I've heard this one a lot:
Isn't corn syrup okay because it comes from corn?
Saying that "high fructose corn syrup" is fine because it comes from corn... Is like saying that murder is okay because it is done by a human being.
I know I'm drawing a pretty crazy-sounding comparison, but just bare with me for a moment and see if you follow my reasoning.
Consider refined sugars and syrups. In general, any syrup that is mostly fructose with some glucose, is going to have the same effect on your body. It doesn't matter if it comes from agave roots, beet roots, sugar cane, tree sap or some other plant.
Sure, a given individual may react more or less to one of these, but... Consider: Beet sugar is more like cane sugar than beet sugar is like beets.
In the same way, how you process foods at home is also relevant. Take a fresh orange, for example. We can juice that orange, blend that orange into a smoothie, dehydrate the orange, freeze the orange, cook the orange or even microwave the orange if we so choose. All of these processes will decrease the amount of vitamin C you get from the orange, due to the oxidization. And, if you choose to juice the orange, you'll lose much of the calcium and all of the fiber.

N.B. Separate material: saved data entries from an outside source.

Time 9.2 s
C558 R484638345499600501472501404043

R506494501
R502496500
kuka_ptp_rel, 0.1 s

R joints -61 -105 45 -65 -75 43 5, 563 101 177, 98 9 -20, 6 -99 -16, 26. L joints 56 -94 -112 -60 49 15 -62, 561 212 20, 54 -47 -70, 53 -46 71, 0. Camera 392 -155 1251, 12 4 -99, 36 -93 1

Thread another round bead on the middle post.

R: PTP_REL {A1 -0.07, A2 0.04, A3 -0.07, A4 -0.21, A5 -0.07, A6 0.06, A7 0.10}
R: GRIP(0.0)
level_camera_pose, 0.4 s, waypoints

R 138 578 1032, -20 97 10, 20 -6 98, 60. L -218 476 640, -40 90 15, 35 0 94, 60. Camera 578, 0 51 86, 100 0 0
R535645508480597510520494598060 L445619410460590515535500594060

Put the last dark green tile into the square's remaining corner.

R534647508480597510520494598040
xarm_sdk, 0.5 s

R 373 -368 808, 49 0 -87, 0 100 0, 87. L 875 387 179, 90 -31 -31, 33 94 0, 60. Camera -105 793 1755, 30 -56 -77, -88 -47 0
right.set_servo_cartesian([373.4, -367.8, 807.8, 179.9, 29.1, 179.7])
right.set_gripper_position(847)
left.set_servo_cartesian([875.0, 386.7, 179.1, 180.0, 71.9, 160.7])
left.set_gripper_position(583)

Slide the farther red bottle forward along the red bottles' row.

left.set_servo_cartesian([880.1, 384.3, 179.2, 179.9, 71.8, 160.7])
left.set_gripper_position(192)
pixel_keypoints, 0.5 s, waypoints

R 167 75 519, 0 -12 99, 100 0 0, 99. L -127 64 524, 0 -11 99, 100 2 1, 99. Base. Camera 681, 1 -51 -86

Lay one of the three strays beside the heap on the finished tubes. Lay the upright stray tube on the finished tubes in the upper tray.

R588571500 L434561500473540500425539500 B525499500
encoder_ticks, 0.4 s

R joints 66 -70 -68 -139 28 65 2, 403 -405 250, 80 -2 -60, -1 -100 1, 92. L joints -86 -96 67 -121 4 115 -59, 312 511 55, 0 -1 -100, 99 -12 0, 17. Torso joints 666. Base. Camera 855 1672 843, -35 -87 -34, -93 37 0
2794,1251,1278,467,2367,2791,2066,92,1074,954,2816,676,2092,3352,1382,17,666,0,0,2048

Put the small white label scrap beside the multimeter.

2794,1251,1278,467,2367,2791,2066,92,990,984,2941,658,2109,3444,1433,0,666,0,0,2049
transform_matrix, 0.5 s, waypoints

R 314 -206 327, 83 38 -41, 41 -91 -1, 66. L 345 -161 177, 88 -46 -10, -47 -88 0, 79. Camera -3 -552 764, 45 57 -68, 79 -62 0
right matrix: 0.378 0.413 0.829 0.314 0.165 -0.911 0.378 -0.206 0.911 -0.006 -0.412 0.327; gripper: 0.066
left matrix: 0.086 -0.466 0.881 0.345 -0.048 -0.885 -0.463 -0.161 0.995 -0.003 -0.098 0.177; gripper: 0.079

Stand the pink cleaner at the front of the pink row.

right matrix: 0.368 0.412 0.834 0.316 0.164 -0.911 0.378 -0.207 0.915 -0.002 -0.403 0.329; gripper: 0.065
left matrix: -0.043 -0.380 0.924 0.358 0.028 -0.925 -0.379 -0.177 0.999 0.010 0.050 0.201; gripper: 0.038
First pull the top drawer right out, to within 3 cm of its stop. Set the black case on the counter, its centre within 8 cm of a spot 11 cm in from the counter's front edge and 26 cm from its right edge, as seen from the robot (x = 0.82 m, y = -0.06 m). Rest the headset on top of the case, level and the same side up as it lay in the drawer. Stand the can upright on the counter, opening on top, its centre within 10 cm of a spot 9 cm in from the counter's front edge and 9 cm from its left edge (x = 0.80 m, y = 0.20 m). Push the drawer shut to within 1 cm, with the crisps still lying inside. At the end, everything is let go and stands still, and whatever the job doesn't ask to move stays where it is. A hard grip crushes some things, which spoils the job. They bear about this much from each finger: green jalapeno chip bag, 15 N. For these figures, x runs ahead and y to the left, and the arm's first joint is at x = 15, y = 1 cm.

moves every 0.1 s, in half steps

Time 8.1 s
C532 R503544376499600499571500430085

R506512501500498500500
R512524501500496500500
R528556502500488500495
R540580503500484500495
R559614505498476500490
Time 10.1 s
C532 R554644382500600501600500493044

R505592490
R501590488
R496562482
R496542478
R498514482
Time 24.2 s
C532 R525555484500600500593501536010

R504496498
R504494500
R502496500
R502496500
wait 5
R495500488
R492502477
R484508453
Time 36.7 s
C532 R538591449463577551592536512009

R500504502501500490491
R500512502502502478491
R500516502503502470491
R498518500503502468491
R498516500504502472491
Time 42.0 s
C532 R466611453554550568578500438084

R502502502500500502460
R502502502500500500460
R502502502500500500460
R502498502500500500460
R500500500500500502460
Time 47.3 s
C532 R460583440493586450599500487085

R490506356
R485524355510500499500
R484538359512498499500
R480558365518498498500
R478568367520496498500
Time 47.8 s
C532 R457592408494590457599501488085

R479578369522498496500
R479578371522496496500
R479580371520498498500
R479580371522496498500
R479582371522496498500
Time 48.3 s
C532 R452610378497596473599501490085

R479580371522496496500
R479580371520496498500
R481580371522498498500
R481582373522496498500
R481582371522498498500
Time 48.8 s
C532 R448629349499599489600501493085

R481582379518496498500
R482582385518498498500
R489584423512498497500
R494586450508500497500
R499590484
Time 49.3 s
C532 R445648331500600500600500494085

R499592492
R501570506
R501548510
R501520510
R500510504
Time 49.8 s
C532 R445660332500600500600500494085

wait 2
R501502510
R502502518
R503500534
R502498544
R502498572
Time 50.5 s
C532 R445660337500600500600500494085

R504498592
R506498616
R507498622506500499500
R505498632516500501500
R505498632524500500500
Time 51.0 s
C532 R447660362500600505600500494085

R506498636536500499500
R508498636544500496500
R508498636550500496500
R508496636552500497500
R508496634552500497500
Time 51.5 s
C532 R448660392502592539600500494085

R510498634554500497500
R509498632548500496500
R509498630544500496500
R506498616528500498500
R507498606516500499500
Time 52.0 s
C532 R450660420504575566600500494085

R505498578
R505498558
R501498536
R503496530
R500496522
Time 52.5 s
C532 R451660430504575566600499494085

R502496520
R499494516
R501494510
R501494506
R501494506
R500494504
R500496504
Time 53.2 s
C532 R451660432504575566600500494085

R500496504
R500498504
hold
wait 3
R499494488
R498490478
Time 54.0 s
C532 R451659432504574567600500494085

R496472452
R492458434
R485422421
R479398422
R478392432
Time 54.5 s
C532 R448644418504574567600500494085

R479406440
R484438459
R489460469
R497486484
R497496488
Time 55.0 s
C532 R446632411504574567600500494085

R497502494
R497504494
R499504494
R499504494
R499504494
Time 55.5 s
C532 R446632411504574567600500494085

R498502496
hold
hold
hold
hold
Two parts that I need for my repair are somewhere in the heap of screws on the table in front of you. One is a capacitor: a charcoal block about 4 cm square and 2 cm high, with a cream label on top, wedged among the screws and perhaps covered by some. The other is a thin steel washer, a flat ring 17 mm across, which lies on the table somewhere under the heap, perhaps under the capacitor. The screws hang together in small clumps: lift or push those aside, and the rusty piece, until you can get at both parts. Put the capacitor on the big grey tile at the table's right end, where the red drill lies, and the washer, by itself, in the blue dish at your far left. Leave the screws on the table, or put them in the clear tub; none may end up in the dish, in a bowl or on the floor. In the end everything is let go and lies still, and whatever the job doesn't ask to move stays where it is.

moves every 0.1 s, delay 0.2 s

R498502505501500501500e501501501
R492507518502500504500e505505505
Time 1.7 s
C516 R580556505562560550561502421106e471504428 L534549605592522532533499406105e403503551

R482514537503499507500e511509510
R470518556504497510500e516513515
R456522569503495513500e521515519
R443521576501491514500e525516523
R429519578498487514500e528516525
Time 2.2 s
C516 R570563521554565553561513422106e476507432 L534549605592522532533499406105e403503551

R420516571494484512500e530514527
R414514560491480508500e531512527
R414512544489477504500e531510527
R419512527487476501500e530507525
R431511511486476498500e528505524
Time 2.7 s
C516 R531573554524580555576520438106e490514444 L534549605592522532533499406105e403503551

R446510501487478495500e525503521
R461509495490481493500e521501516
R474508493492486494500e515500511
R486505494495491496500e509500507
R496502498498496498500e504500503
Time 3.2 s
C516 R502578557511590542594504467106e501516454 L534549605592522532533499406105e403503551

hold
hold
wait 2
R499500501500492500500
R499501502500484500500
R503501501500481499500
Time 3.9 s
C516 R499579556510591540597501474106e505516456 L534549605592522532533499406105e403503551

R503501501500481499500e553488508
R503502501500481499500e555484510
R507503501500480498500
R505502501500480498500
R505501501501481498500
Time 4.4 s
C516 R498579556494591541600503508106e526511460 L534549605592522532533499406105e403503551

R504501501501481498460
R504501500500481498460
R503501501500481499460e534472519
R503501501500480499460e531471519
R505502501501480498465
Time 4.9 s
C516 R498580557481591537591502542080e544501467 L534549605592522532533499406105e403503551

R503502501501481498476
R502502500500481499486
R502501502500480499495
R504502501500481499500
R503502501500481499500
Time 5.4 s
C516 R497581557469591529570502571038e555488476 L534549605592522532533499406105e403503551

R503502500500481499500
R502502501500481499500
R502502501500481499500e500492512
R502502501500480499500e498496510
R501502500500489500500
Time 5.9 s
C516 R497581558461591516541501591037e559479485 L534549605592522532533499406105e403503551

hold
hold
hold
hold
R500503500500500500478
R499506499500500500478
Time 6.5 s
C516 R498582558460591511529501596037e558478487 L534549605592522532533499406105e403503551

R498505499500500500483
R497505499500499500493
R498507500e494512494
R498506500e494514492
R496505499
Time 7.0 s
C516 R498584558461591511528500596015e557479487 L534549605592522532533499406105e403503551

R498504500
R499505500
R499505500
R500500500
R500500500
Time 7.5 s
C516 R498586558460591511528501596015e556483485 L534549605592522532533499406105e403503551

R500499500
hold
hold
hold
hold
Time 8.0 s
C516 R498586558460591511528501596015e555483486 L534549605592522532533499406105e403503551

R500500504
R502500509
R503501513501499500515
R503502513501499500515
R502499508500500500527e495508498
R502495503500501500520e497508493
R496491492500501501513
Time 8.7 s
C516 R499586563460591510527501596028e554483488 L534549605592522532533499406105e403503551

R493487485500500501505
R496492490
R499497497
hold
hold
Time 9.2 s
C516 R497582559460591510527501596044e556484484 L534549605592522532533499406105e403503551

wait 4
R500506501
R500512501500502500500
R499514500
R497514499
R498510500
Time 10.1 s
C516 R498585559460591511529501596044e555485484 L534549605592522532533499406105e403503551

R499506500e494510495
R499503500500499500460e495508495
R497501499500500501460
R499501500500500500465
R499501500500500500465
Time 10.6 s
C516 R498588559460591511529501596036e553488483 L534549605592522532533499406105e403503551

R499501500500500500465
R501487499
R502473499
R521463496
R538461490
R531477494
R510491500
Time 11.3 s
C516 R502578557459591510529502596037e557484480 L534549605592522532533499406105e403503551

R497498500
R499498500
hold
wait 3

If you cook the orange, you'll lose most or all of the enzyme content. If you dehydrate or freeze the orange, around 35% of the enzyme content will be lost. Much of the antioxidant content will also be lost.
You could even juice the orange and then dehydrate the juice, thus removing both the fiber and the water. The result would be an orange concentrate powder that doesn't have much vitamin C, enzymes or calcium left. You may even accidentally ferment the orange in the process, and the bacteria will eat the sugar and turn it into various acids and gases (which will vary depending on the bacteria present).
In other words, in your very own kitchen, you can entirely transform a given food into something entirely different.
Other factors also change what a food is made of, starting with how its grown: Soil pH, bacteria present in soil, insects and worms present, animals present on land, other plants being grown nearby, fertilizers used or not used, seed quality and source, and harvesting method.
Then more factors affect the minerals, vitamins and enzymes present in a given food on its way to your kitchen: How it is transported, what it is stored in, how long it is stored, what temperature it is stored at, the level of moisture where it stored, what bacteria are present during this process, and whether it is exposed to light or not.
And then there could be any number of processes that happen if this food is being transformed into a "convenience" food. Hydrogenation, homogenization, dehydration, concentration... Sounds like I'm writing a new poem, doesn't it?
This isn't all to prove the raw foods are superior. On the contrary, this is to show that every single step of agriculture and food preparation has an impact on the food ultimately consumed. It's not just whether the food is cooked or not. Dehydration, fermentation, freezing, juicing and blending all have an impact as well. Instead of focusing on whether any of this is good or bad, I just wanted to share with you my realization...
What the original food is named doesn't tell you as much about what the food actually contains as all of the things that have happened in the process of bringing that food to the dining table.